Asukai Shiro’s quest for his lady love has finally brought him to Egypt and home of the warlord Pasha Ali Faraj. Don Miguel is there as well . . . trouble.

The latest installment of Ron Marz’s action/drama set in the early 1700s continues to please. The Egyptian desert is the setting for this fast paced issue that sees Shiro slip into Pasha Ali Faraj’s fortress in a manner Odysseus would be proud of to save Lady Yoshiko. Without giving away more than the title of this issue does, I will say that the story is a straightforward tale of love and loss—some great writers have theorized the only two themes that anybody ever writes about.

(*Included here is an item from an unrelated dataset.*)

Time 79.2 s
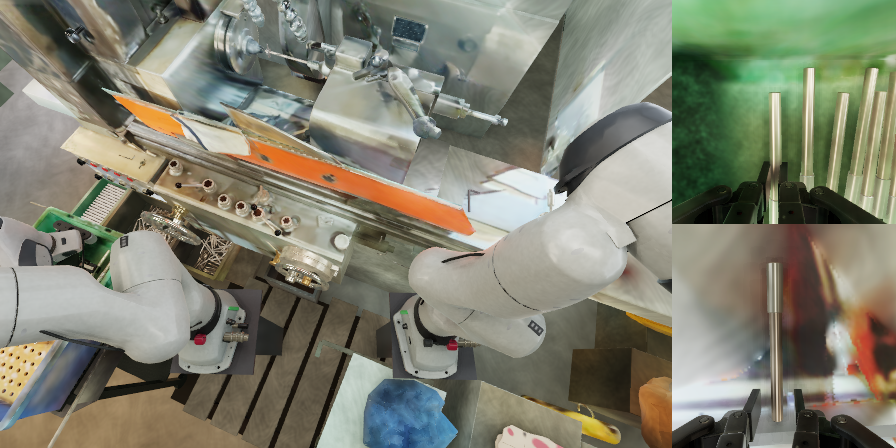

Ron Marz is quickly making Samurai: Heaven and Earth a classic. His characters are real and rich. His story is set in a place so accurately discussed that it seems real. It is clear he did his homework—references to classic literature and the various empires that ruled the world in the 1700s prove this. But more so than that, the story moves like a samurai. It is fluid, fast, and beautiful. In many hands a tale of lost love and a hero chasing a villain across the globe to save his lady would be sadly cliché. Marz manages to make it art.

Luke Ross has a big hand in making this book art as well. His pencils and inks are simple, direct, clear. In a story where the setting is just as important as the characters, Ross’ art is a blessing. The sense of reality is present in every panel. The solid buildings, full backgrounds, meticulously etched images in stone, and landscapes with clear perspective add to the overall realism of the book. Rob Schwager and Dan Jackson’s colors also serve to help the tone of the story. They are subtle and crisp, present but never overpowering.

Samurai: Heaven and Earth is another rarity in today’s comic book world. It is a triple threat. The action is intense, the story is meaningful, and the setting is exotic. If you need anything else from a comic book maybe you should be looking for whatever that is elsewhere.